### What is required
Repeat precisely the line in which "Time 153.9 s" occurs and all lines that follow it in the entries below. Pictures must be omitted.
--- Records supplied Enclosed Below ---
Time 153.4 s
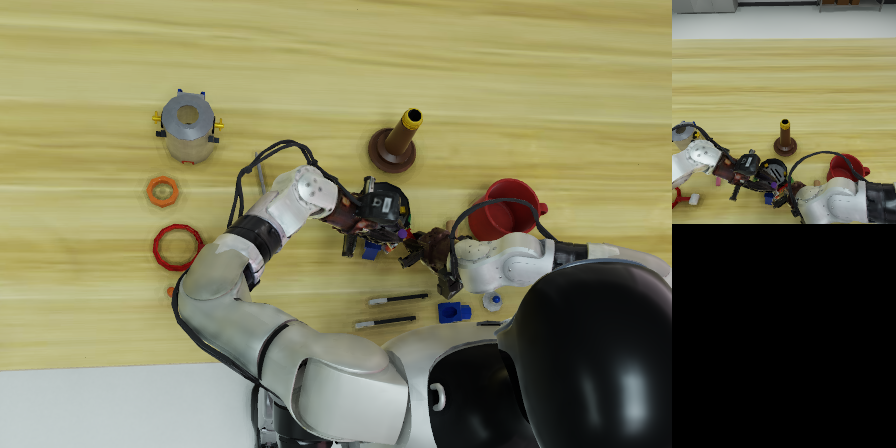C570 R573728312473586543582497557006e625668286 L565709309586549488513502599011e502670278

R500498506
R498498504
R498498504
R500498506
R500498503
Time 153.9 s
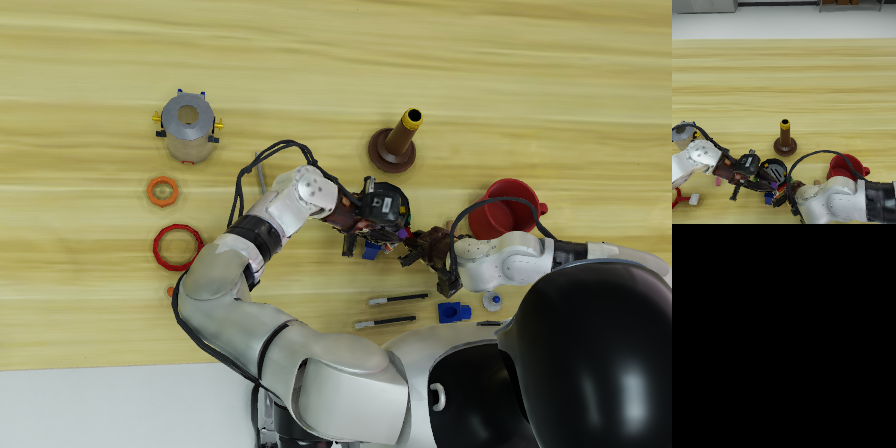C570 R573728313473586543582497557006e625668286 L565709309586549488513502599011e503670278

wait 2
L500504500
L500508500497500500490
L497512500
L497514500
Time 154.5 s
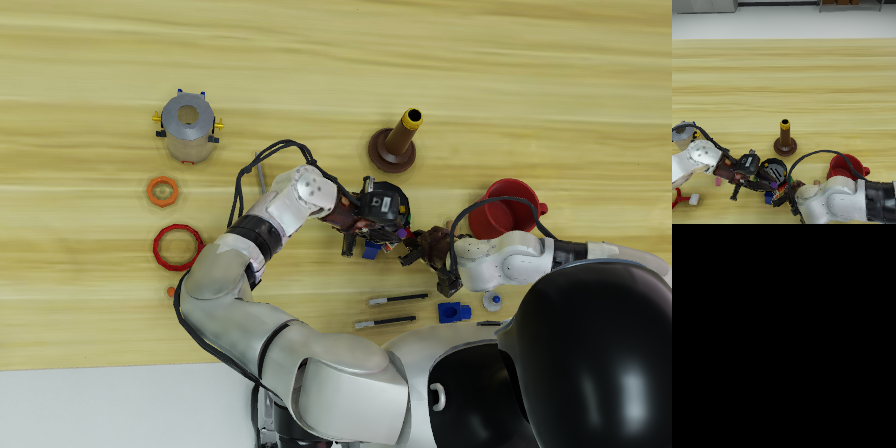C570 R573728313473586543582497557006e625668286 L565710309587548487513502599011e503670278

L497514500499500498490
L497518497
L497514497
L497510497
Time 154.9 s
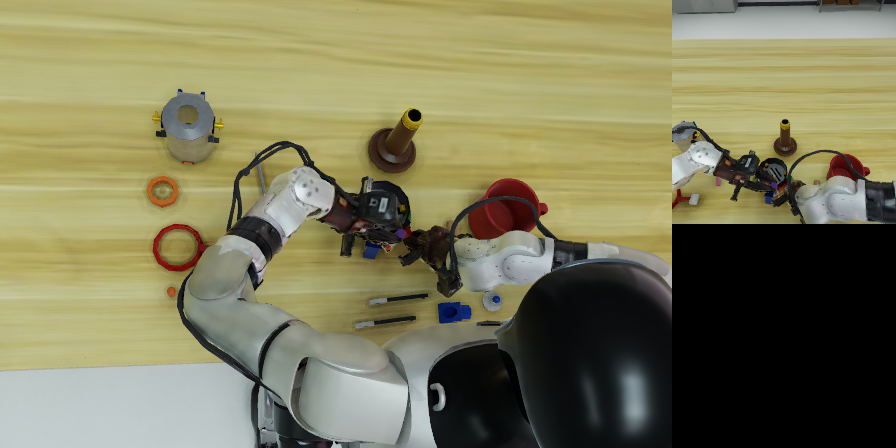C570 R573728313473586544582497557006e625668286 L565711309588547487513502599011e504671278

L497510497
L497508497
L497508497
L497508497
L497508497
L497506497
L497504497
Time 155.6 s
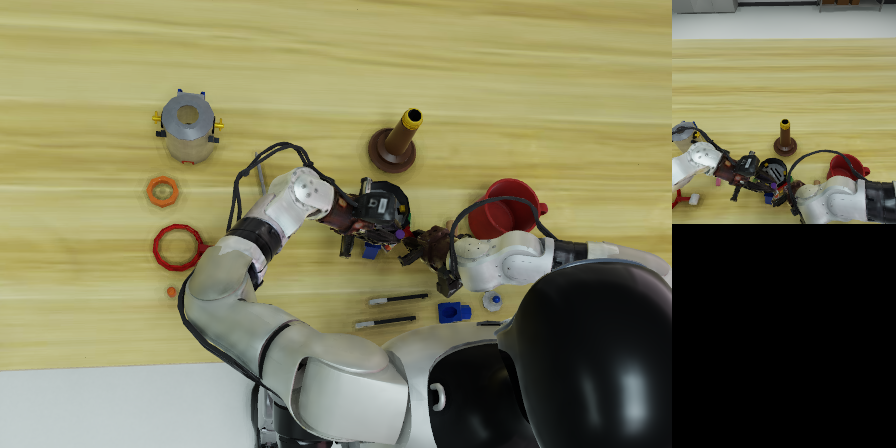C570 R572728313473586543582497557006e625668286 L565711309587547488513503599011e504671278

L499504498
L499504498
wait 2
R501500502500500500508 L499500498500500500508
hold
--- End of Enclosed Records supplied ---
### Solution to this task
Time 153.9 s
C570 R573728313473586543582497557006e625668286 L565709309586549488513502599011e503670278

wait 2
L500504500
L500508500497500500490
L497512500
L497514500
Time 154.5 s
C570 R573728313473586543582497557006e625668286 L565710309587548487513502599011e503670278

L497514500499500498490
L497518497
L497514497
L497510497
Time 154.9 s
C570 R573728313473586544582497557006e625668286 L565711309588547487513502599011e504671278

L497510497
L497508497
L497508497
L497508497
L497508497
L497506497
L497504497
Time 155.6 s
C570 R572728313473586543582497557006e625668286 L565711309587547488513503599011e504671278

L499504498
L499504498
wait 2
R501500502500500500508 L499500498500500500508
hold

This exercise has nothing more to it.